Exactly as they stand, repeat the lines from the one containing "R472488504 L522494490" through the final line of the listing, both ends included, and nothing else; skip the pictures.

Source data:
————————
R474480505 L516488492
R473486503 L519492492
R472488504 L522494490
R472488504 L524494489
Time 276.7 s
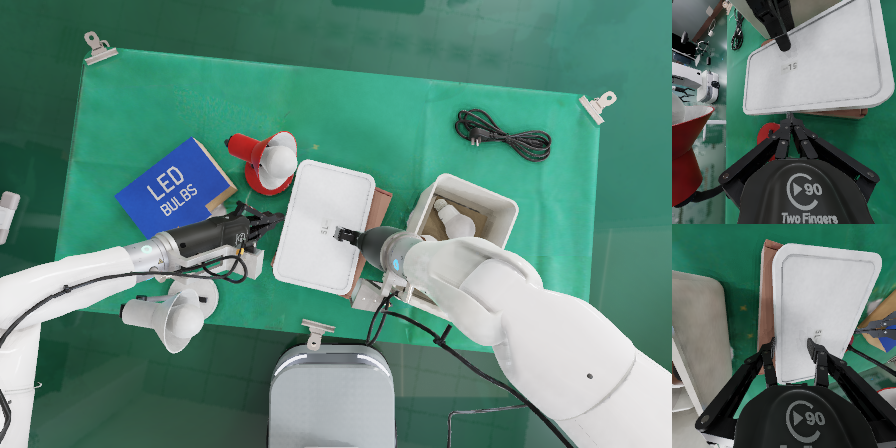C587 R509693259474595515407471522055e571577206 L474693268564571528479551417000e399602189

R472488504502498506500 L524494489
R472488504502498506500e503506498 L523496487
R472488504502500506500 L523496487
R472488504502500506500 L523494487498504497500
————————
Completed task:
R472488504 L522494490
R472488504 L524494489
Time 276.7 s
C587 R509693259474595515407471522055e571577206 L474693268564571528479551417000e399602189

R472488504502498506500 L524494489
R472488504502498506500e503506498 L523496487
R472488504502500506500 L523496487
R472488504502500506500 L523494487498504497500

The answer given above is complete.